_Japón

Japón, año 2021

 

Estoy borracho en Roppongi. 

Quiero decir. Estoy en Roppongi. Estoy borracho, sí. Pero nada que ver con el resto de gente del Karaoke Bar. Los asiáticos no metabolizan el alcohol como los caucásicos. Simplemente sus cuerpos no pueden hacerlo aún del mismo modo. 

Sus cuerpos no pueden hacer muchas cosas del mismo modo.

Estoy sentado en un taburete en la barra. Llevo la misma camisa negra, exquisitamente planchada, que aquel día en Londres en 2014, cuando te conocí. Recuerdo la camisa, la distinguiría entre mil millones de camisas idénticas. 

Voy por mi novena cerveza, y el cenicero que tengo a mi derecha requiere ser cambiado por el camarero cada 25 minutos. Las dos últimas veces los he contado, segundo por segundo, mirando al reloj de la pared. Cuando sostengo mi rollie en alto, apoyando el codo sobre la barra, por obtener algún tipo de imagen de algo en mi persona, o simplemente por que me de el humo directamente en mis cansados ojos, que permanecen detrás de las mismas gafas que me compré en Bilbao hace ya 5 años; no puedo evitar ver las pulseras que penden de mi muñeca derecha. 

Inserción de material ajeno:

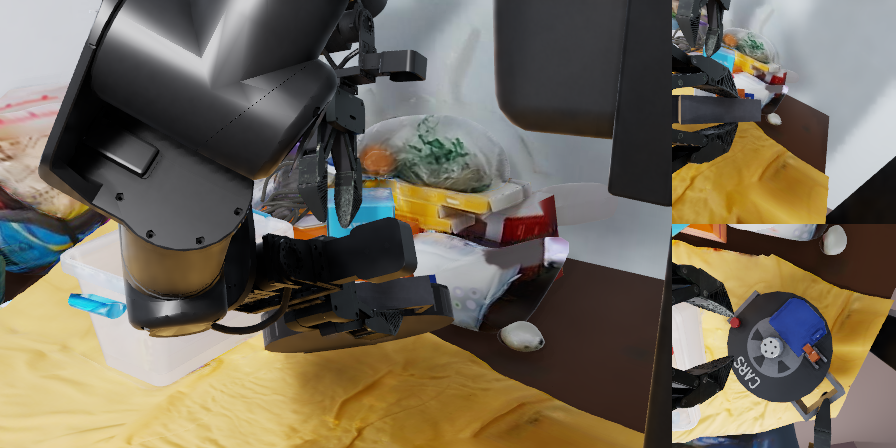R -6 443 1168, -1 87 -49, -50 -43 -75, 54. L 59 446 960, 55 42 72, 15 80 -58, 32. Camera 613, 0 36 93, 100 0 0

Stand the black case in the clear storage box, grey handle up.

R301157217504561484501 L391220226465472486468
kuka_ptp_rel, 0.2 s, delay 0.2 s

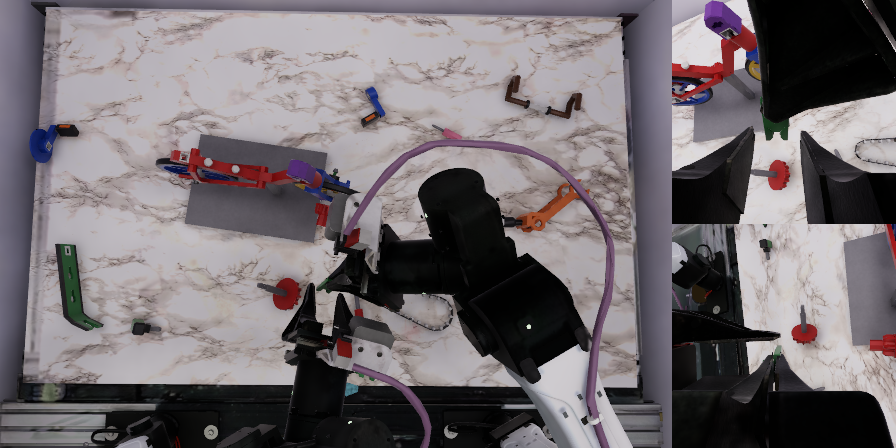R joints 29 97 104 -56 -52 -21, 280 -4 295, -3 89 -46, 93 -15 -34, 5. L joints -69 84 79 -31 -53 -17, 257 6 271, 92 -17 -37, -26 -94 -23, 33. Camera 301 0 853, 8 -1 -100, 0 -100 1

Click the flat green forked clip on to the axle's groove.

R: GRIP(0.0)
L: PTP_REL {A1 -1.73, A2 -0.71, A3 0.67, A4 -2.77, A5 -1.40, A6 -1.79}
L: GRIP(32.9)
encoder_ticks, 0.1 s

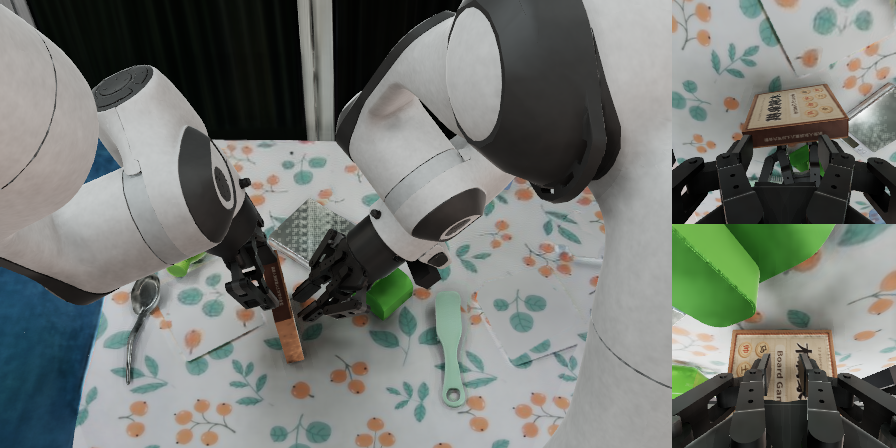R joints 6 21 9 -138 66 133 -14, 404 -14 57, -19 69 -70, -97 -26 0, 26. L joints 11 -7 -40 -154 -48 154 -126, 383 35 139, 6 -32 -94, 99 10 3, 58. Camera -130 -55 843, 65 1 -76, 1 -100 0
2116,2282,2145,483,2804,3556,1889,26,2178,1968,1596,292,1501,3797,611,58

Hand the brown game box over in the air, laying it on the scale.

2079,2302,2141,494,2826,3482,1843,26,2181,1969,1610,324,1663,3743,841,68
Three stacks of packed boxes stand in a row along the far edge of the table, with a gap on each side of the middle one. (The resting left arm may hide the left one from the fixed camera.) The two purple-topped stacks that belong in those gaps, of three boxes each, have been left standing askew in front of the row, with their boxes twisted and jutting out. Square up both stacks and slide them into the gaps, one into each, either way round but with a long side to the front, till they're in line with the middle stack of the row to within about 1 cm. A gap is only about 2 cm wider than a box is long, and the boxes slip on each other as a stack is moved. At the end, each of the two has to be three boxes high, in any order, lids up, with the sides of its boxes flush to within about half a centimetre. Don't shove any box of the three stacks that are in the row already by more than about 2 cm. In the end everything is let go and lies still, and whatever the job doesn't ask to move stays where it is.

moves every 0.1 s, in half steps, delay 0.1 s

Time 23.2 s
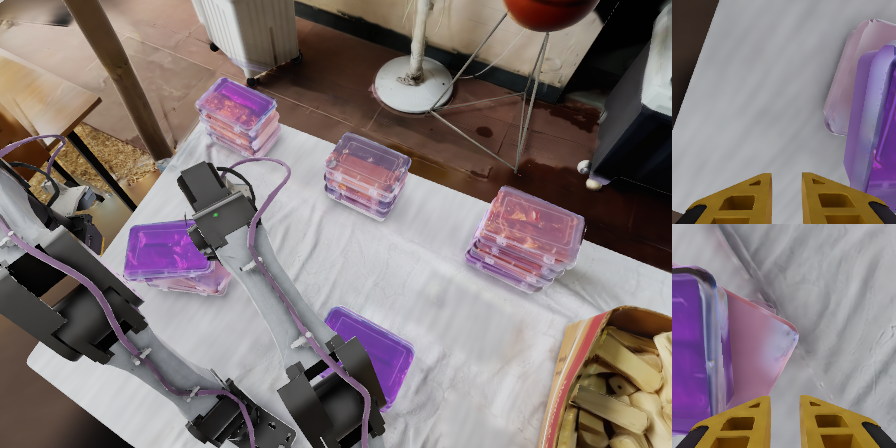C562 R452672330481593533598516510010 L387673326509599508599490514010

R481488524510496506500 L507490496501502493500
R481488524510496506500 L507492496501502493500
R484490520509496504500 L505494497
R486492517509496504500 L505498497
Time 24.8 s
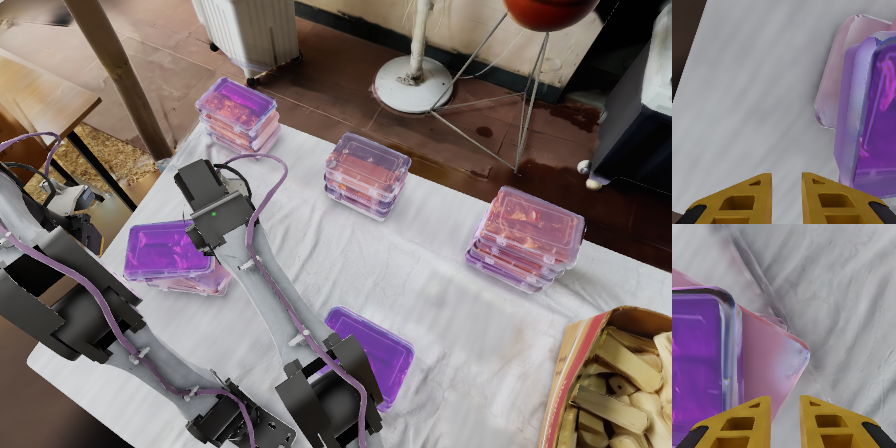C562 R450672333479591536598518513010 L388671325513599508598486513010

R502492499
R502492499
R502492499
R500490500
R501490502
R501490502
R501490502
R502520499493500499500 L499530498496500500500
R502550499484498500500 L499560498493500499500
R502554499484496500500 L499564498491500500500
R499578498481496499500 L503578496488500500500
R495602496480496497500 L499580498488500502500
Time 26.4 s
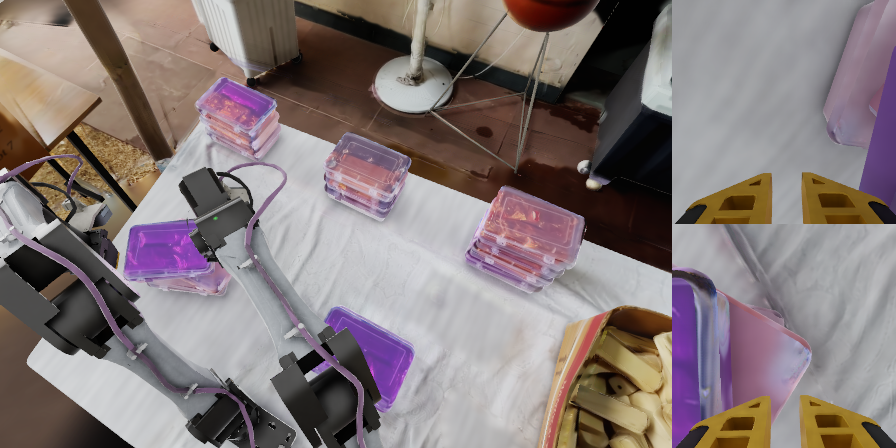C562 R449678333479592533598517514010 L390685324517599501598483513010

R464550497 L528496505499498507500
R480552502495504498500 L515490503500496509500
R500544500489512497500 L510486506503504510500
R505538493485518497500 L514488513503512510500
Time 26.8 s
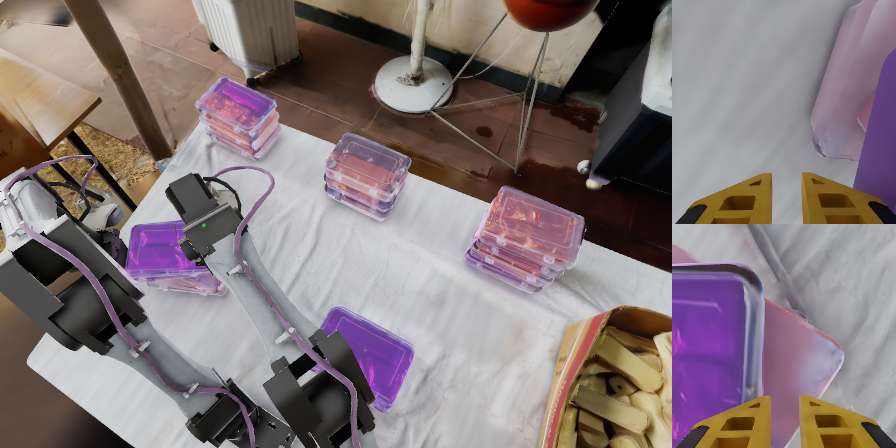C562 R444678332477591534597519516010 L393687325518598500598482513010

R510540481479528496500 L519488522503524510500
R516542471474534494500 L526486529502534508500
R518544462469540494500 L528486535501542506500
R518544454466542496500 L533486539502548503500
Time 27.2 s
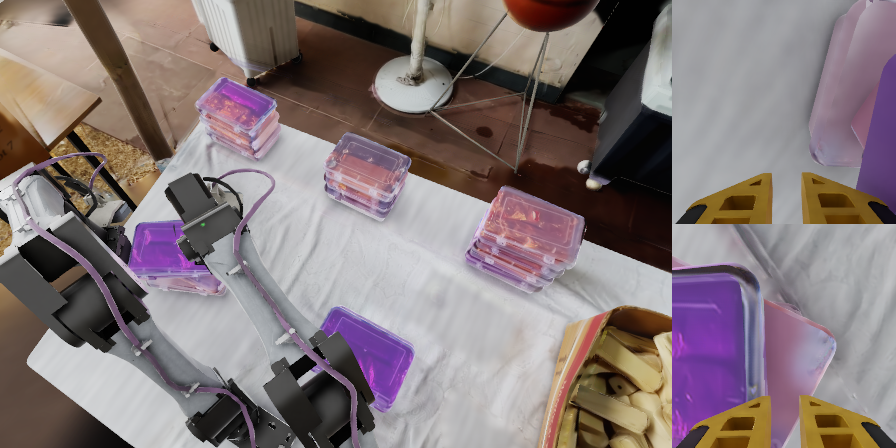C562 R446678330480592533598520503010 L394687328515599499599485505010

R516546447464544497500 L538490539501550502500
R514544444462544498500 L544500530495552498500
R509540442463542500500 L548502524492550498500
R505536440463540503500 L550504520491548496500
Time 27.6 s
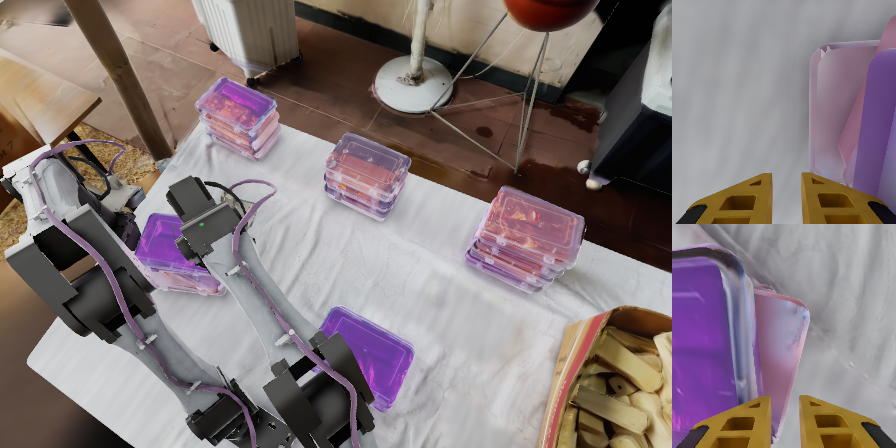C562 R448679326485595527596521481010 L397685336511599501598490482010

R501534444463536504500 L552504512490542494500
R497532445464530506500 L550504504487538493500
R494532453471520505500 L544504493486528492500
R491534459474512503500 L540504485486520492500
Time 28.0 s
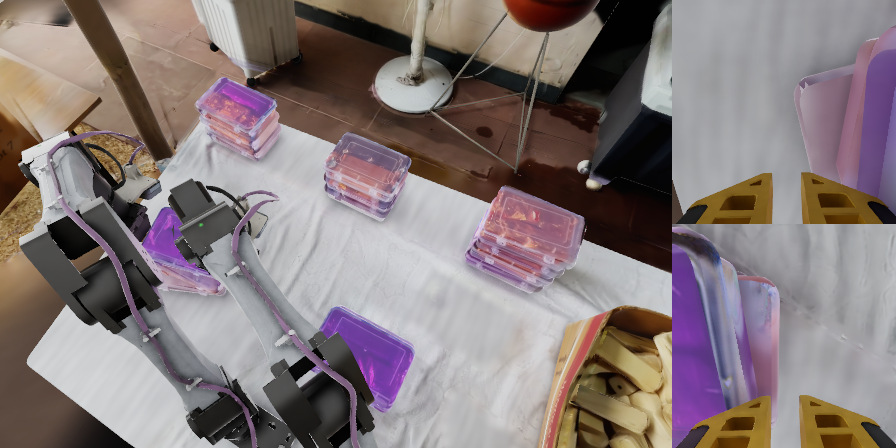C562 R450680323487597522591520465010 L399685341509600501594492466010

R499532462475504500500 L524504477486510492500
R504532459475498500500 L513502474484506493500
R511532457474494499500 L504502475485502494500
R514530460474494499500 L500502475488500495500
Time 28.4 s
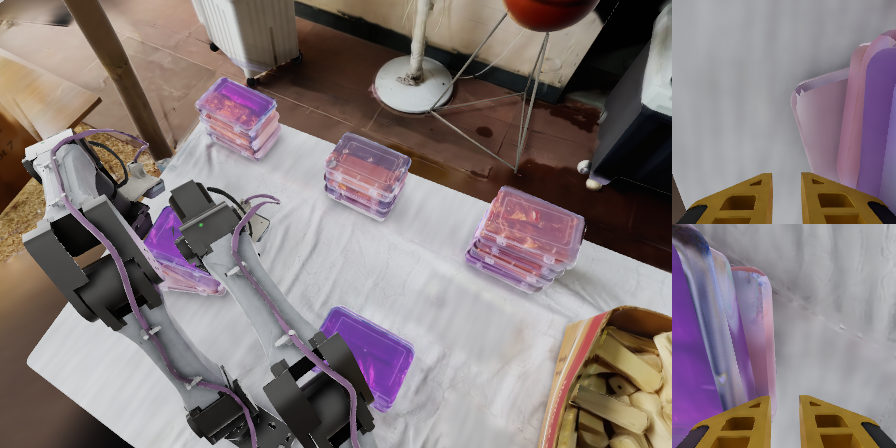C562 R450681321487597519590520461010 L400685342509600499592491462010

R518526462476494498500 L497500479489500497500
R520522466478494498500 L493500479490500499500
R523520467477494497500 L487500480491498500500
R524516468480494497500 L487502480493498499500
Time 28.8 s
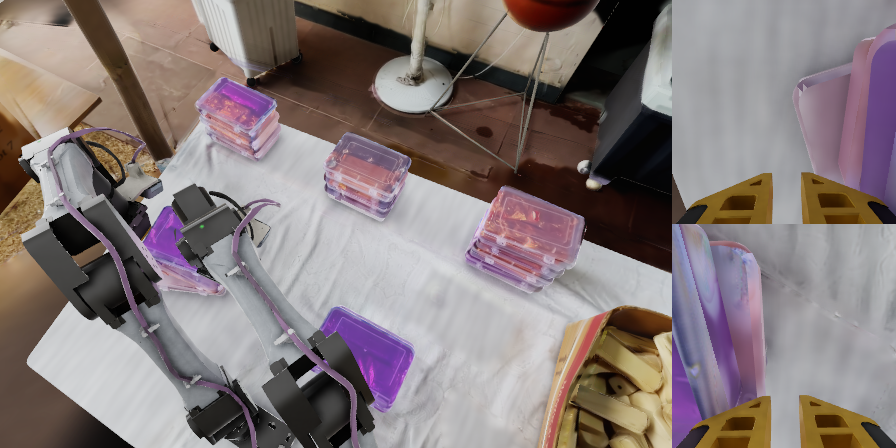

Hacía muchísimos años que no llevaba ninguna pulsera. La primera, la más grande, que pende de forma más o menos molesta sobre el resto, es una de esas pulseras tácticas fabricadas con paracord y que puedes desenrrollar para obtener una especie de soga de unos 10 metros, con una resistencia en seco de 150 kilos. también tiene un puto silbato, por si te apetece tocar los cojones. 

Bajo ella, como digo, están las 3 pulseras que me regalaste. Sólo tú sabes lo que significan. Nunca me lo dijiste, y nunca te pregunté. 

Llevo las últimas 4 horas aquí viéndolas de golpe cada vez que me olvido, y durante un periodo de tiempo eterno cada vez, divago sobre todo lo que fue y todo lo que pudo haber sido. 

Las ideas se apelotonan en mi cabeza, en parte por el lío que tengo en ella, en parte por las Sapporo Special que produjeron con motivo de la reapertura de la fábrica de Fukushima. 

Recogiste mis pedazos y mi mierda y mis malas formas, después de ver qué es lo que hacía con mi vida. Yo no entendía nada. Te miraba mientras descorchaba otra botella más de vino en mi habitación, y pensaba que todo podría ser contado esa misma noche mientras bebíamos. Pero tú no te ibas. 

Nunca te fuiste. Agarrabas mi brazo, mi hombro mi codo mano antebrazo bíceps, tríceps, agarrabas mi polla, agarrabas mi espina dorsal pero milagrosamente no mis huevos. Nunca los tocaste. “Son enormes”, decías, borracha como una cuba. Me imaginaba que eras una niña inocente que me había dado las fuerzas necesarias para creer en Dios y salvarla de la desgracia que es el Mundo, pero en realidad tú fuiste quien me salvaste. 

Me salvaste de mi mierda, de mí mismo. Me salvaste de Londres. Me salvaste del terrorismo internacional. Me salvaste del tedio del trabajo. Me salvaste, curiosamente, del alcohol, porque beber contigo era beber con Jesucristo mismo, no era beber, era un acto de bondad, era una terapia por fin. Por fin beber era una terapia válida, durante la cual te podía mirar a los ojos y por primera vez en mucho tiempo, no me daban ganas de vomitar o de soltarte un par de codazos en la cabeza.

 

Tú me salvaste. 

 

Para después irte para siempre. 

 

Y aquí estoy, en Roppongi. Estoy en el mismo sitio en el cual me dejaste. No me diste instrucciones, no me avistaste del después. Simplemente todo acabó para ti y yo me quedé ahí como un niño sólo y en pañales, cuestionando nada y todo al mismo tiempo, y bebiendo demasiado rápido. 

 

Me dejaste en Japón hace ya 554 días. 

 

Voy a estar de luto por Siempre Jamás.